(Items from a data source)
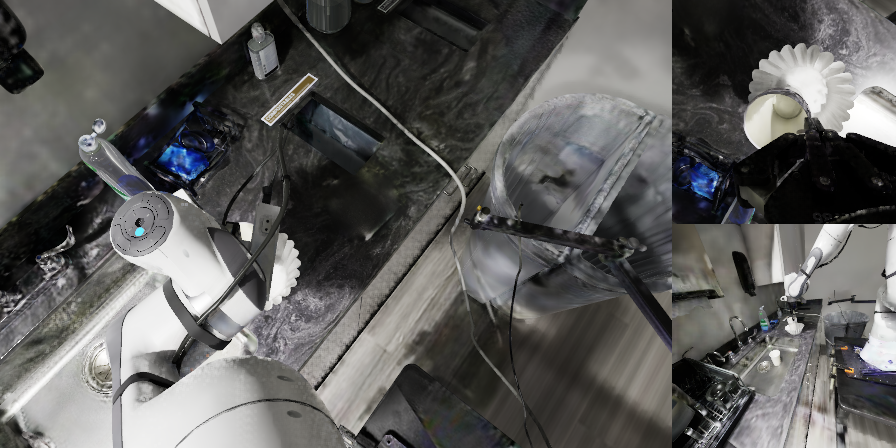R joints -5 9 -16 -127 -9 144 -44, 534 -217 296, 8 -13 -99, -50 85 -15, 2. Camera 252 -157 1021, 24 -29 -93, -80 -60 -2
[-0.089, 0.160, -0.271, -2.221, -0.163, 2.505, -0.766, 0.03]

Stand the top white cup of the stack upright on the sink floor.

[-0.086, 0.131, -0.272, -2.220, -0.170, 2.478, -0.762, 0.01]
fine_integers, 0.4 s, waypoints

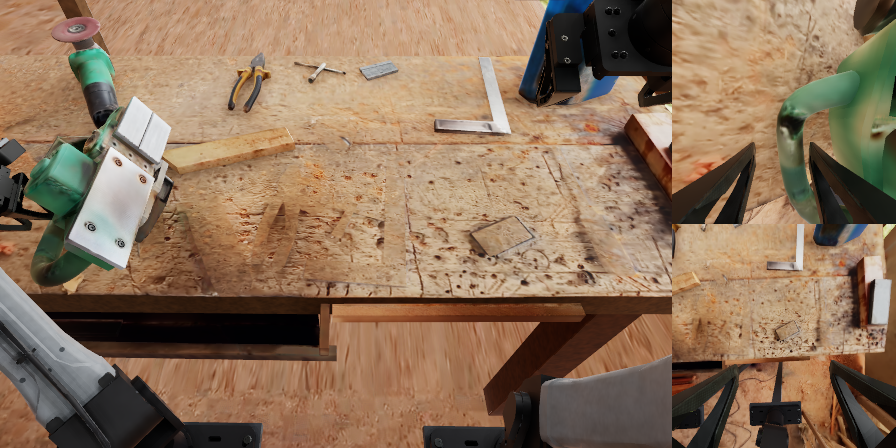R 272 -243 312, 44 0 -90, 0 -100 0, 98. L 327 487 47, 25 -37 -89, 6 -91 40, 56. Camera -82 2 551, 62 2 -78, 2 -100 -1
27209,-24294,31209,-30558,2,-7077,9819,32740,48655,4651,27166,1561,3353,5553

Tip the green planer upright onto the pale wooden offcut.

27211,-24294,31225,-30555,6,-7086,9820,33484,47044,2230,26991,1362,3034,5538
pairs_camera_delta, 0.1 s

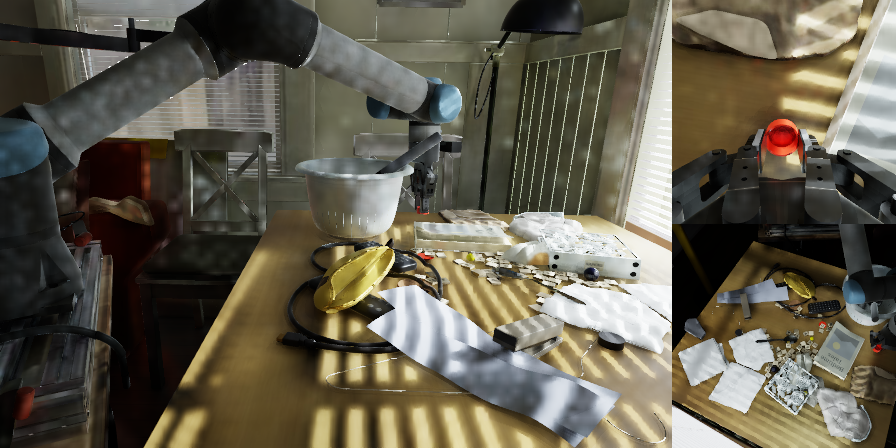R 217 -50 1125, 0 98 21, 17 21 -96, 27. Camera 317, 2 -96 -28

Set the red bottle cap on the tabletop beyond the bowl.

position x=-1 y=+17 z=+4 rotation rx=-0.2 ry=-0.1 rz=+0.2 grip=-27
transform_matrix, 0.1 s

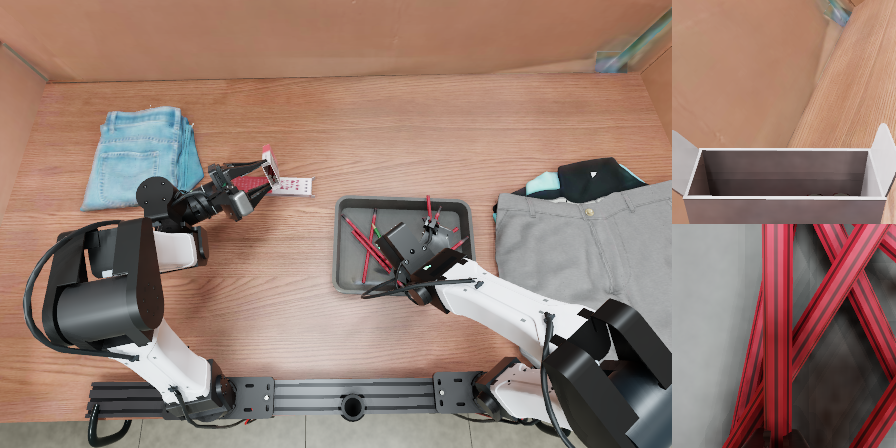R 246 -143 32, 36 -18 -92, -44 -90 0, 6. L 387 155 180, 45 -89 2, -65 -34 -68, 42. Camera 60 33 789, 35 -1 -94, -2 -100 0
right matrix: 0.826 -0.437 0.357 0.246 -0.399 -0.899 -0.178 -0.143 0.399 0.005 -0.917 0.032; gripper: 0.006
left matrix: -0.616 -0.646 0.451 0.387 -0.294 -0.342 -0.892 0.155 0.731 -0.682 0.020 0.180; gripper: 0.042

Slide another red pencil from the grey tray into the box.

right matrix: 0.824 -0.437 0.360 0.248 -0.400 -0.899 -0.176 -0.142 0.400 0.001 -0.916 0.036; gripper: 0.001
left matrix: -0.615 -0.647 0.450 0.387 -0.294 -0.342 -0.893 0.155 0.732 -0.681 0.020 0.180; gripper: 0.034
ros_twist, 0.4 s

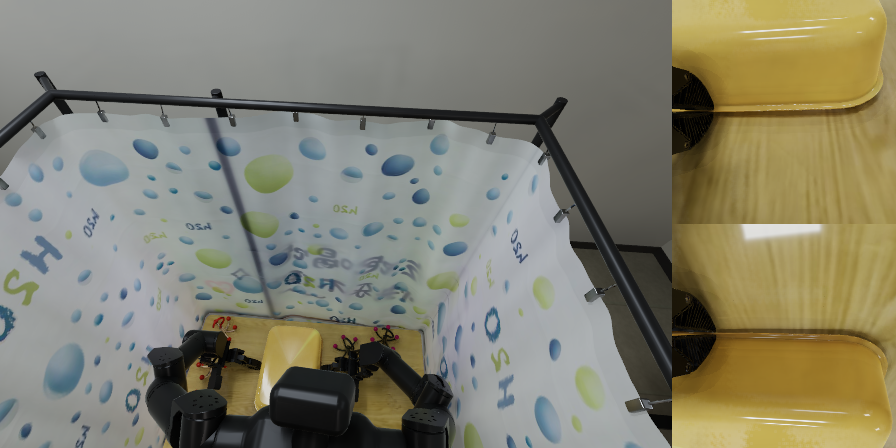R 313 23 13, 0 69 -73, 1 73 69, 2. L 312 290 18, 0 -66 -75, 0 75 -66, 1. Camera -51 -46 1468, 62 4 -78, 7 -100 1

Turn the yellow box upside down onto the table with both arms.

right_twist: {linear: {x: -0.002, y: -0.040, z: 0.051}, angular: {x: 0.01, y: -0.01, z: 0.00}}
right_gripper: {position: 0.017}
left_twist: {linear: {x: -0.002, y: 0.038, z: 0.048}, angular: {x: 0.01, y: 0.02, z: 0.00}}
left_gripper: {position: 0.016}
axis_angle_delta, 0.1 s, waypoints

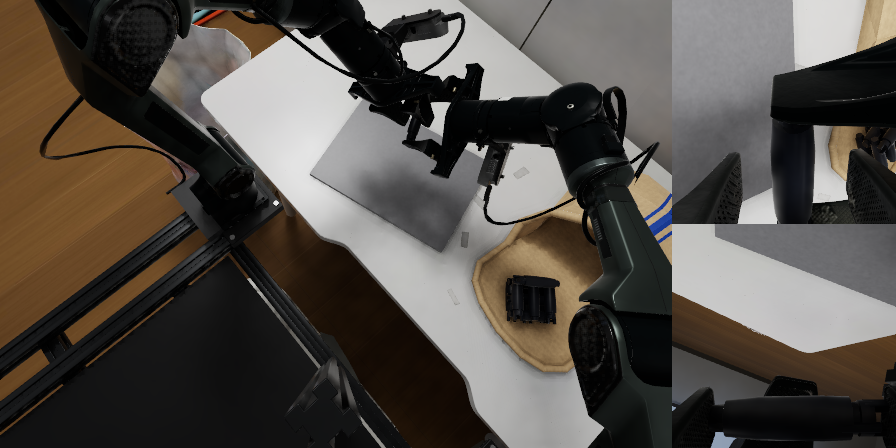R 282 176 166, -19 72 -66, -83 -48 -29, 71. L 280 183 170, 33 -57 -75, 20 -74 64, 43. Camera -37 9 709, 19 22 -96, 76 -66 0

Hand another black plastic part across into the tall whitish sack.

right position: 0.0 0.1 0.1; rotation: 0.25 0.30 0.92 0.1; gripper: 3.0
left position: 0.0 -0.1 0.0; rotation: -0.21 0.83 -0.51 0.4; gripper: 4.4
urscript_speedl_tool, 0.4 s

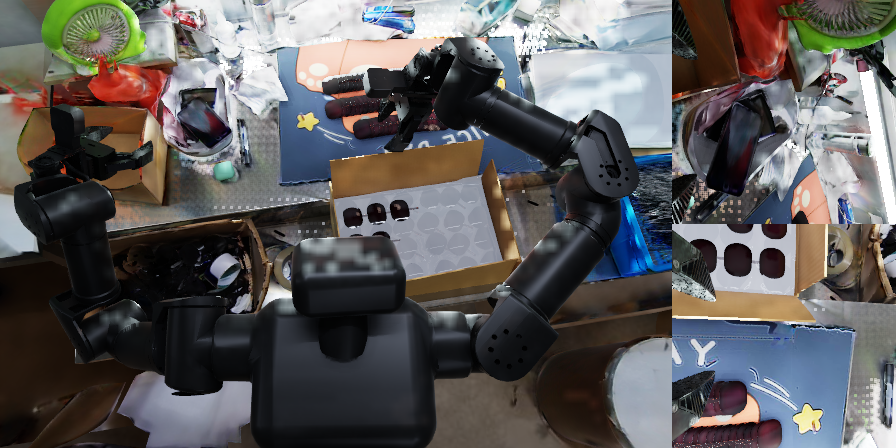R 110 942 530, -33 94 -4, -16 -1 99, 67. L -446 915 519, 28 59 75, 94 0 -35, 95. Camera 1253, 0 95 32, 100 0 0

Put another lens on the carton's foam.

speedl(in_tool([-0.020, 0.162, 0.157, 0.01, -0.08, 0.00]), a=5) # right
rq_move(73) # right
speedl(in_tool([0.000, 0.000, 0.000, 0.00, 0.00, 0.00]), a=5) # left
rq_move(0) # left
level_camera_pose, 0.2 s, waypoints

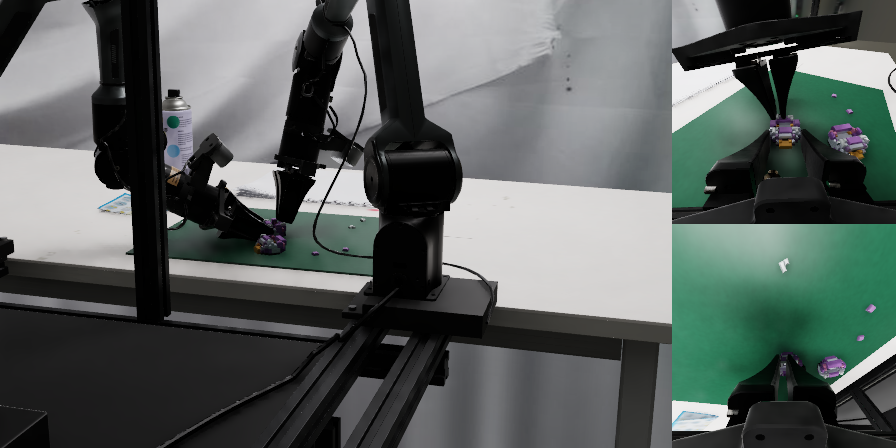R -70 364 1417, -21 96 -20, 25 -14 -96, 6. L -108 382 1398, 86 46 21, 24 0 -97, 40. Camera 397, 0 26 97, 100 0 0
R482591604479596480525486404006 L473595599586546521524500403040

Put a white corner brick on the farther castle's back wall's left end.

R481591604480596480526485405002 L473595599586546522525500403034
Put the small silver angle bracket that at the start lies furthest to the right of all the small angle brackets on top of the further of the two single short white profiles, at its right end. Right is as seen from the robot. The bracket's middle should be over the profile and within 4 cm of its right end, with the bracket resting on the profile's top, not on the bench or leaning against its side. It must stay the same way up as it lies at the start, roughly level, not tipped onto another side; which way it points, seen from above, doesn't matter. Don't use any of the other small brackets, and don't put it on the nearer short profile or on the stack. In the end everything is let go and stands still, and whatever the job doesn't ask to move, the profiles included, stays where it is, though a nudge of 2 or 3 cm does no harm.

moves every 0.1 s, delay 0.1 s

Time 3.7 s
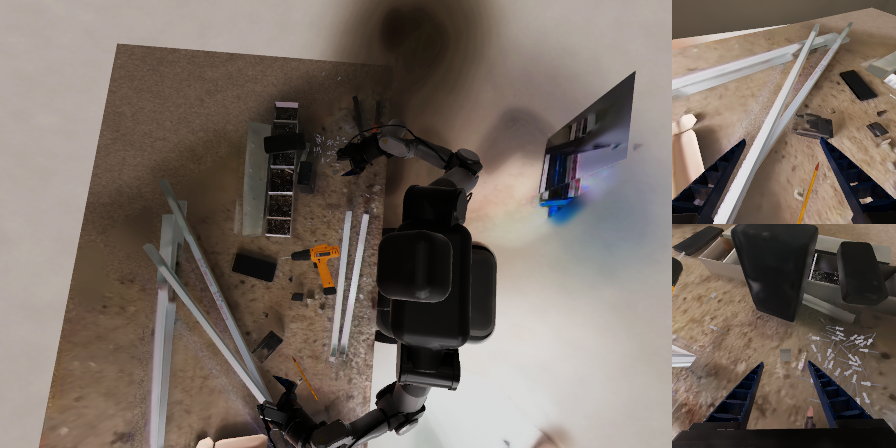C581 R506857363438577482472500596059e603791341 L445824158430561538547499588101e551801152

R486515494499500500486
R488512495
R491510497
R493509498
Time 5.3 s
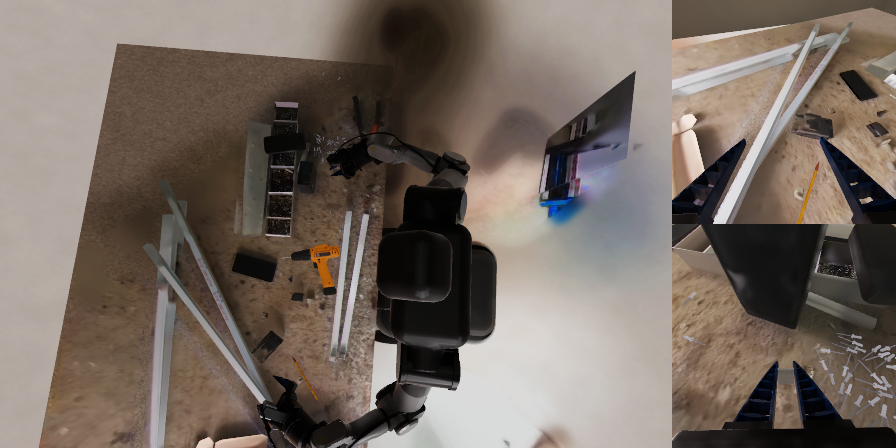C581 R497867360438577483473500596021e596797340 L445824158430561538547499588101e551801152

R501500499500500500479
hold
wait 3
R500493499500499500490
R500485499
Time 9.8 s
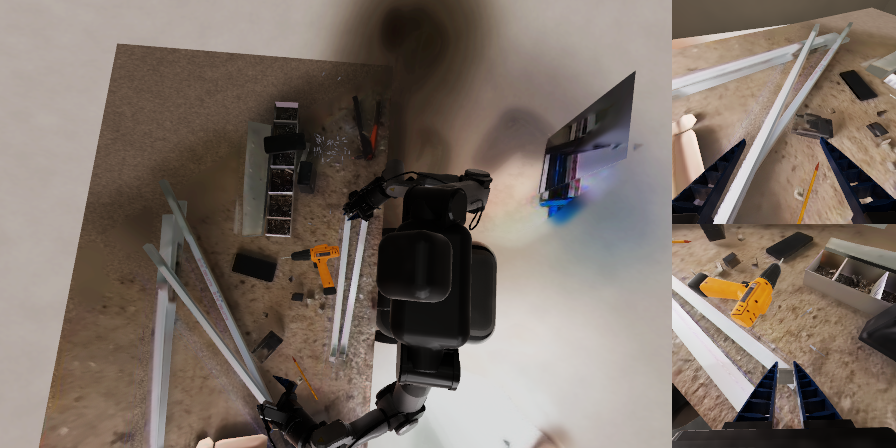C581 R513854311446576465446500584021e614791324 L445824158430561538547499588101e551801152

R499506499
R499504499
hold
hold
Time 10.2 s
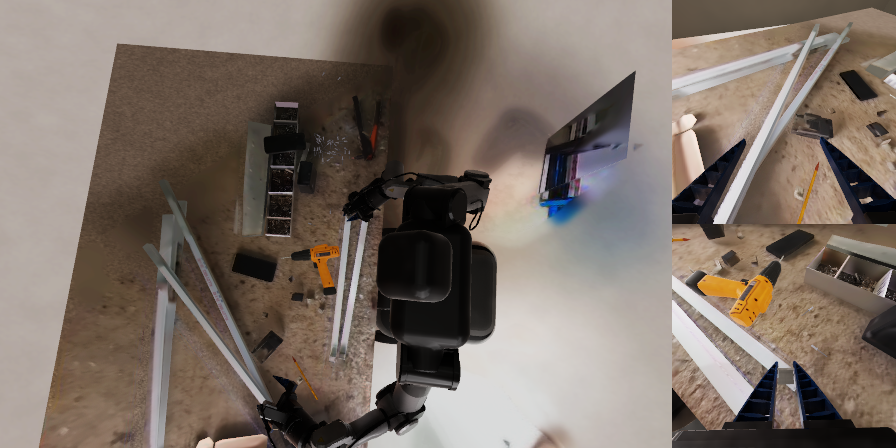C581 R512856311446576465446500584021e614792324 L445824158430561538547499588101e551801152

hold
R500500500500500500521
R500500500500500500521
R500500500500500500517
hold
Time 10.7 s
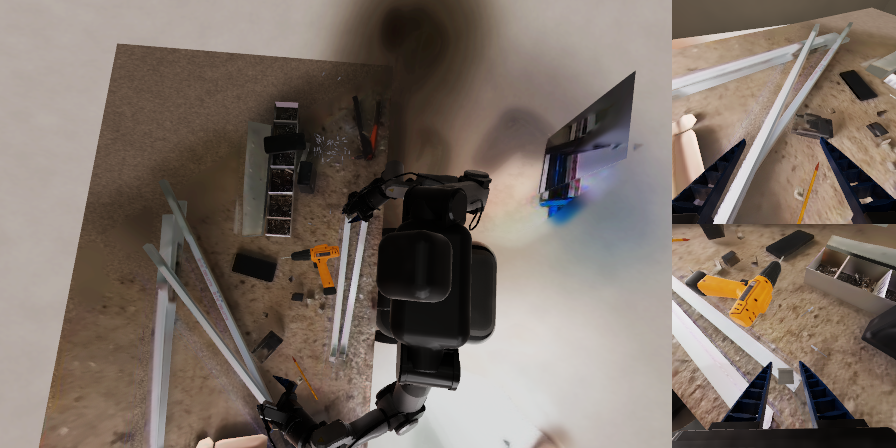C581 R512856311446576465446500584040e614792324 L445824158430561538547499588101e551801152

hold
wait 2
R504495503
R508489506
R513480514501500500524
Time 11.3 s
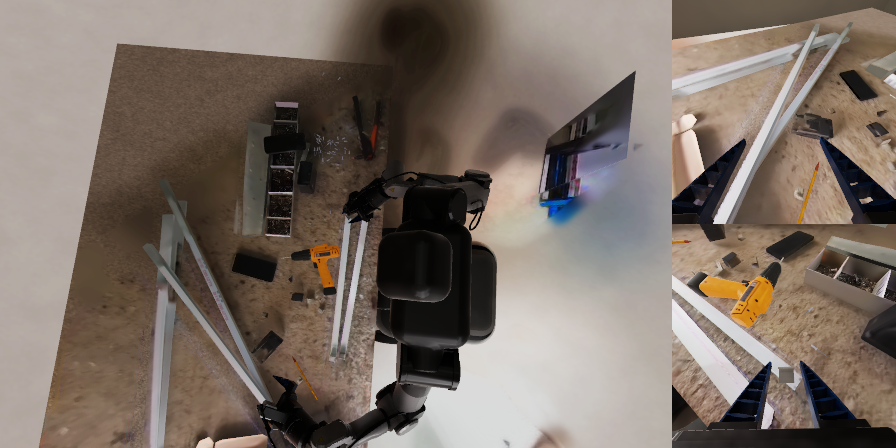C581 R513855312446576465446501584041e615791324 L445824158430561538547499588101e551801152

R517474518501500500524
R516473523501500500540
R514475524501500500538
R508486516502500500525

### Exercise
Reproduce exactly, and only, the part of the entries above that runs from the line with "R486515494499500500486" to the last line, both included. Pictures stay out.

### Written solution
R486515494499500500486
R488512495
R491510497
R493509498
Time 5.3 s
C581 R497867360438577483473500596021e596797340 L445824158430561538547499588101e551801152

R501500499500500500479
hold
wait 3
R500493499500499500490
R500485499
Time 9.8 s
C581 R513854311446576465446500584021e614791324 L445824158430561538547499588101e551801152

R499506499
R499504499
hold
hold
Time 10.2 s
C581 R512856311446576465446500584021e614792324 L445824158430561538547499588101e551801152

hold
R500500500500500500521
R500500500500500500521
R500500500500500500517
hold
Time 10.7 s
C581 R512856311446576465446500584040e614792324 L445824158430561538547499588101e551801152

hold
wait 2
R504495503
R508489506
R513480514501500500524
Time 11.3 s
C581 R513855312446576465446501584041e615791324 L445824158430561538547499588101e551801152

R517474518501500500524
R516473523501500500540
R514475524501500500538
R508486516502500500525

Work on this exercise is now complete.